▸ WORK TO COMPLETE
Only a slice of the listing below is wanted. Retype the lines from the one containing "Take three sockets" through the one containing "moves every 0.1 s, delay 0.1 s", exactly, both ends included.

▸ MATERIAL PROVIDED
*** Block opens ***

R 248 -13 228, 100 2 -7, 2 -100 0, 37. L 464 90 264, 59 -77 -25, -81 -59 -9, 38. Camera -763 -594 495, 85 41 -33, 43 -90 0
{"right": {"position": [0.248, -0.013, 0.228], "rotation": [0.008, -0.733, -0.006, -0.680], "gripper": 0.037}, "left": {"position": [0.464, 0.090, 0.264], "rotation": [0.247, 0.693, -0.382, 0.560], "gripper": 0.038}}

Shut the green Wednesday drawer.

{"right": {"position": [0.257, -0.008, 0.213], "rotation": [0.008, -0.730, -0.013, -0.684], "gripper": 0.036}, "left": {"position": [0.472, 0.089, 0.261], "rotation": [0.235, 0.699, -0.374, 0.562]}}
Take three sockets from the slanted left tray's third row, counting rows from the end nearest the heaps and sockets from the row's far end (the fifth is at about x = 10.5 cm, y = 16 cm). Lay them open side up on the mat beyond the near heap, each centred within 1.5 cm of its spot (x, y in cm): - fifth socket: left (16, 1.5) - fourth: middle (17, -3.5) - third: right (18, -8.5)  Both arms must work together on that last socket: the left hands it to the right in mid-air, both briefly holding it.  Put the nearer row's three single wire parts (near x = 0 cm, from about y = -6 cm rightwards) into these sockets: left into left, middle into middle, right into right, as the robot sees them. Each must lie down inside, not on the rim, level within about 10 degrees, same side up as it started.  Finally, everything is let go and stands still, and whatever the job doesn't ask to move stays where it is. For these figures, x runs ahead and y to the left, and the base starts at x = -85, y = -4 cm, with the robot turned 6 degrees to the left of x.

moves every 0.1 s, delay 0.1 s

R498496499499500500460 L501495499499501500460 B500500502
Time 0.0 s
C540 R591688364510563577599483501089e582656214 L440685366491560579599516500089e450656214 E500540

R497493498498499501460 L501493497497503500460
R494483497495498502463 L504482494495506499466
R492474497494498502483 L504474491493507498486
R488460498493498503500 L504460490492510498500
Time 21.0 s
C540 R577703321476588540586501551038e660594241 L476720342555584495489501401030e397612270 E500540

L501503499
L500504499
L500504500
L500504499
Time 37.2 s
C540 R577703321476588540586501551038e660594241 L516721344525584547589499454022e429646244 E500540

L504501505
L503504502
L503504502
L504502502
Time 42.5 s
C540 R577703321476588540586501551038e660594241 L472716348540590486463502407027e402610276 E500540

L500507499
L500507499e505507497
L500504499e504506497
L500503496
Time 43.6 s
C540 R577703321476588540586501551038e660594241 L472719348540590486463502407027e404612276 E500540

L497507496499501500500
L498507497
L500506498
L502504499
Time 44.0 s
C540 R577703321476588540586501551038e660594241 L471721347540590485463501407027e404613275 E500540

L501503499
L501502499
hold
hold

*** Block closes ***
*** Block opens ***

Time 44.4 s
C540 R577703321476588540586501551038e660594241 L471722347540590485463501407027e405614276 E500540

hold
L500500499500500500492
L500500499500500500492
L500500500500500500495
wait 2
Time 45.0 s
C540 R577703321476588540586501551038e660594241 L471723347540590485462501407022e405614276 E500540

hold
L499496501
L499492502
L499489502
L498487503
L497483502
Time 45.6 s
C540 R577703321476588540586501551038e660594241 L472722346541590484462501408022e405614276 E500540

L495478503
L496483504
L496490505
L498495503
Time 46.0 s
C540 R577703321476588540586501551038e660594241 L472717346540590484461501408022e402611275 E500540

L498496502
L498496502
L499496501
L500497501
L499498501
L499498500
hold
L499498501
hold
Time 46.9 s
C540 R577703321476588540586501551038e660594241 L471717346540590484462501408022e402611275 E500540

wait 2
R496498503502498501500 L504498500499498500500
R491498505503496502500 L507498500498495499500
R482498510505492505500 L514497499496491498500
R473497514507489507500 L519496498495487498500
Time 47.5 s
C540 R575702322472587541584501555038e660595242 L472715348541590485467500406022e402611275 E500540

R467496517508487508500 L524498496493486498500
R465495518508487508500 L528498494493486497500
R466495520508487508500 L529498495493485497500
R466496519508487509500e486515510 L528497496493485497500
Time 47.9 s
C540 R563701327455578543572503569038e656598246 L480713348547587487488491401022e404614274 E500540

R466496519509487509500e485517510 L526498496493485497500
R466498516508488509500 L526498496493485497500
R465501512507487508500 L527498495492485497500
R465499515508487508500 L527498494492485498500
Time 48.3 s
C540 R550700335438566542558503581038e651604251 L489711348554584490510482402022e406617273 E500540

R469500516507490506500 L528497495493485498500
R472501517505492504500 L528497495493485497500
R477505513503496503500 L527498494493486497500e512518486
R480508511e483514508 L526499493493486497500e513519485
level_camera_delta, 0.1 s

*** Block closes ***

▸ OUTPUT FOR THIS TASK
Take three sockets from the slanted left tray's third row, counting rows from the end nearest the heaps and sockets from the row's far end (the fifth is at about x = 10.5 cm, y = 16 cm). Lay them open side up on the mat beyond the near heap, each centred within 1.5 cm of its spot (x, y in cm): - fifth socket: left (16, 1.5) - fourth: middle (17, -3.5) - third: right (18, -8.5)  Both arms must work together on that last socket: the left hands it to the right in mid-air, both briefly holding it.  Put the nearer row's three single wire parts (near x = 0 cm, from about y = -6 cm rightwards) into these sockets: left into left, middle into middle, right into right, as the robot sees them. Each must lie down inside, not on the rim, level within about 10 degrees, same side up as it started.  Finally, everything is let go and stands still, and whatever the job doesn't ask to move stays where it is. For these figures, x runs ahead and y to the left, and the base starts at x = -85, y = -4 cm, with the robot turned 6 degrees to the left of x.

moves every 0.1 s, delay 0.1 s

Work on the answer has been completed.